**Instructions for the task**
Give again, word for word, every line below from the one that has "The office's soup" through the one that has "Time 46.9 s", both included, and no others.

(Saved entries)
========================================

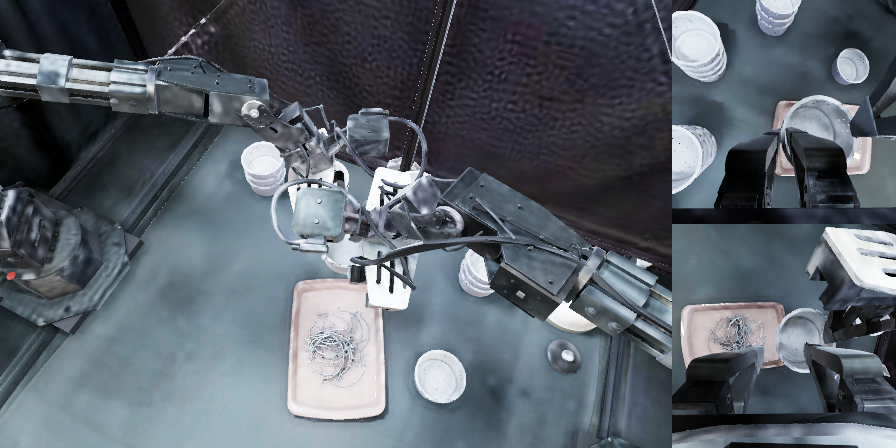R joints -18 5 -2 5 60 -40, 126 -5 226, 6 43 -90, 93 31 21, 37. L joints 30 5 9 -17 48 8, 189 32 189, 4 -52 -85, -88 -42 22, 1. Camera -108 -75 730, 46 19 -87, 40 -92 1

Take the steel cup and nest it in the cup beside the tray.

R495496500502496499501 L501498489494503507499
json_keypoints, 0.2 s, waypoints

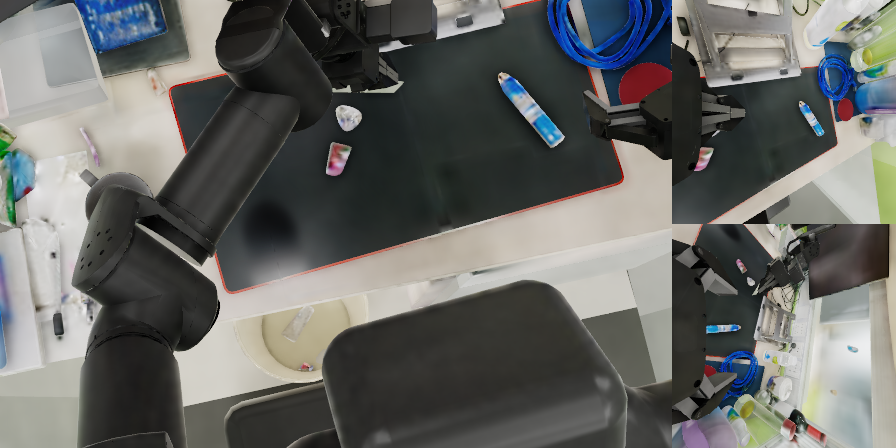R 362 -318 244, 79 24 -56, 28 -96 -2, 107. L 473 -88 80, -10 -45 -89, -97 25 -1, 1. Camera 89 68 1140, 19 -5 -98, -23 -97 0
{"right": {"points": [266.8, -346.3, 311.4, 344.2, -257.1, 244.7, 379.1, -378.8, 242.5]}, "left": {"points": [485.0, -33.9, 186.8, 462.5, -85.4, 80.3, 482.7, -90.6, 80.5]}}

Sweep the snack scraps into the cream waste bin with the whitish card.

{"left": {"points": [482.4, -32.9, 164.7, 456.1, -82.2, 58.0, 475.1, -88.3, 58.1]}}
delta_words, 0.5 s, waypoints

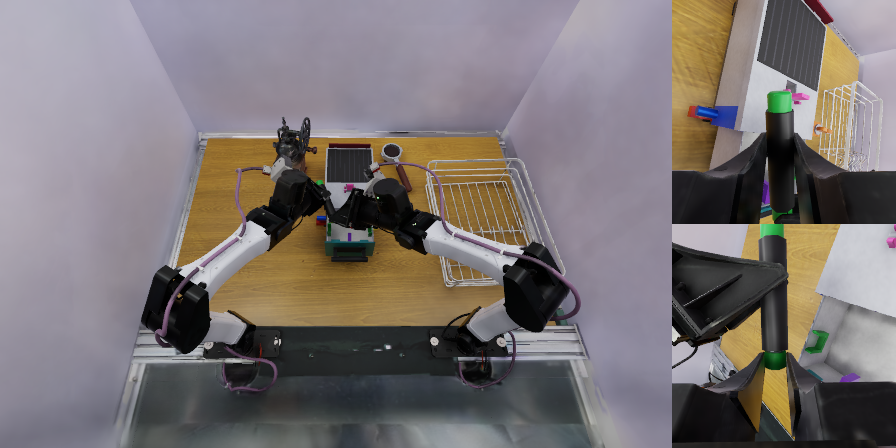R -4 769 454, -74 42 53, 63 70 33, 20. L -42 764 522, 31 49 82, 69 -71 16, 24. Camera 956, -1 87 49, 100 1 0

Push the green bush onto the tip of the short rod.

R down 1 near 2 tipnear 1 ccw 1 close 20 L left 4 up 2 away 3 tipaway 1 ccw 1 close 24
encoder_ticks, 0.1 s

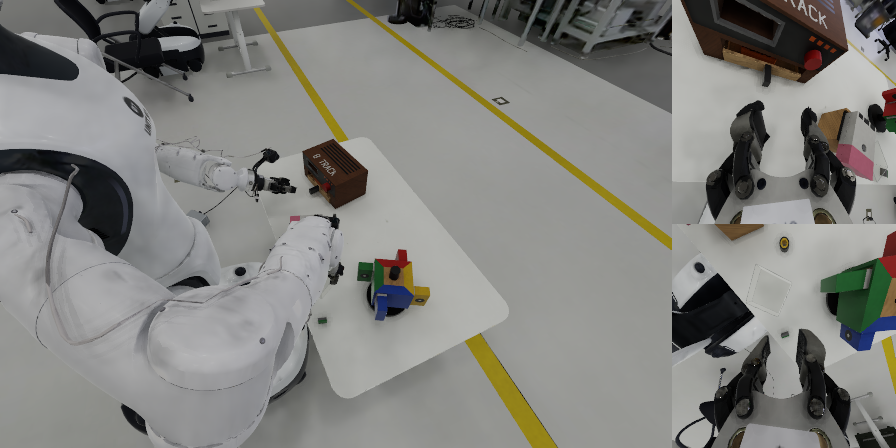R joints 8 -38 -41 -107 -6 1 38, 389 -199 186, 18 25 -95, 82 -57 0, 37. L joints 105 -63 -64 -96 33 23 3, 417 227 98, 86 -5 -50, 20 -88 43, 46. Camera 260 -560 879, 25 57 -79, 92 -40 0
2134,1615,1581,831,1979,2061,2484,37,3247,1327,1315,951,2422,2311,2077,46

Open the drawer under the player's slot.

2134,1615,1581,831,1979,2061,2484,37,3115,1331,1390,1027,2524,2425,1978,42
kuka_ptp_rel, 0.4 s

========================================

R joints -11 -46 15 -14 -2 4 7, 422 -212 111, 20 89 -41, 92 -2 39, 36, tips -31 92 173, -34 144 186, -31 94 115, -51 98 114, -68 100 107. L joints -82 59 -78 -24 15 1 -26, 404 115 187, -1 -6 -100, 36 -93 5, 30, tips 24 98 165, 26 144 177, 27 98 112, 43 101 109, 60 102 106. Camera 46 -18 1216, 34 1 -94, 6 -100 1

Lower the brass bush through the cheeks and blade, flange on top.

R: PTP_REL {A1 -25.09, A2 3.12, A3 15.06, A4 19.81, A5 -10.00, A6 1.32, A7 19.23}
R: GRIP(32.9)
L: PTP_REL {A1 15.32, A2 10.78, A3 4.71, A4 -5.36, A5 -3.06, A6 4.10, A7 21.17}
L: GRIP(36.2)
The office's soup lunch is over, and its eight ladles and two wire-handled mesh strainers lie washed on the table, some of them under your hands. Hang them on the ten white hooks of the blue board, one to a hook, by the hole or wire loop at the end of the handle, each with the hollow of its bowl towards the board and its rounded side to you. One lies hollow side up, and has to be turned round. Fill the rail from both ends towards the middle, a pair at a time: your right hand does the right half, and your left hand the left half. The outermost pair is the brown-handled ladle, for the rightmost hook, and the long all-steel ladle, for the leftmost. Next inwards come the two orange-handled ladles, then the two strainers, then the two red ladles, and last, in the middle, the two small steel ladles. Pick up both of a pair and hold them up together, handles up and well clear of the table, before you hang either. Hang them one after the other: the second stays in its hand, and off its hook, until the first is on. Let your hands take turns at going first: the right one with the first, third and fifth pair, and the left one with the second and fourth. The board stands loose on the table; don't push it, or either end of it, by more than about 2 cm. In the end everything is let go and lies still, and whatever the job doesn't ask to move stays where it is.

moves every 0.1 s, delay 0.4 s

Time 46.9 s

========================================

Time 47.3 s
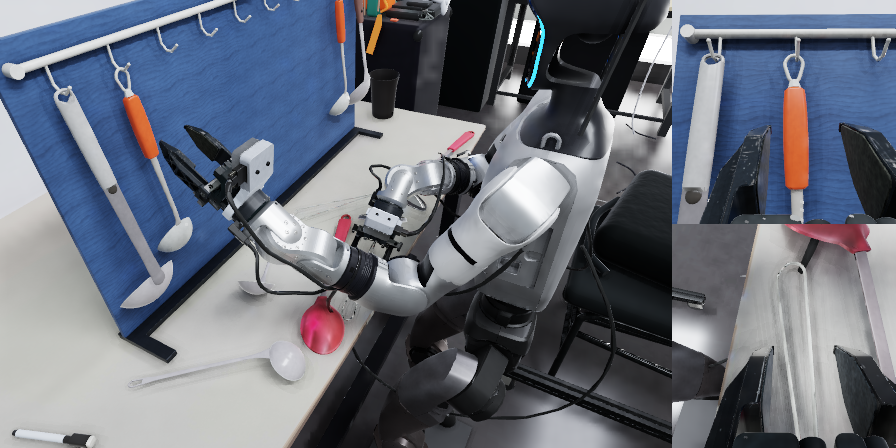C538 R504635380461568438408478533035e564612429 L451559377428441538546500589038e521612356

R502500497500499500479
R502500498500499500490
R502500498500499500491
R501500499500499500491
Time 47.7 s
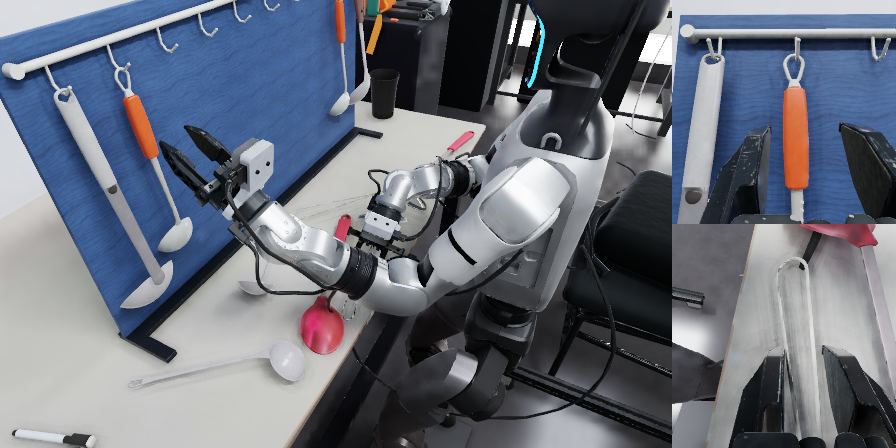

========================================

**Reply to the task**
The office's soup lunch is over, and its eight ladles and two wire-handled mesh strainers lie washed on the table, some of them under your hands. Hang them on the ten white hooks of the blue board, one to a hook, by the hole or wire loop at the end of the handle, each with the hollow of its bowl towards the board and its rounded side to you. One lies hollow side up, and has to be turned round. Fill the rail from both ends towards the middle, a pair at a time: your right hand does the right half, and your left hand the left half. The outermost pair is the brown-handled ladle, for the rightmost hook, and the long all-steel ladle, for the leftmost. Next inwards come the two orange-handled ladles, then the two strainers, then the two red ladles, and last, in the middle, the two small steel ladles. Pick up both of a pair and hold them up together, handles up and well clear of the table, before you hang either. Hang them one after the other: the second stays in its hand, and off its hook, until the first is on. Let your hands take turns at going first: the right one with the first, third and fifth pair, and the left one with the second and fourth. The board stands loose on the table; don't push it, or either end of it, by more than about 2 cm. In the end everything is let go and lies still, and whatever the job doesn't ask to move stays where it is.

moves every 0.1 s, delay 0.4 s

Time 46.9 s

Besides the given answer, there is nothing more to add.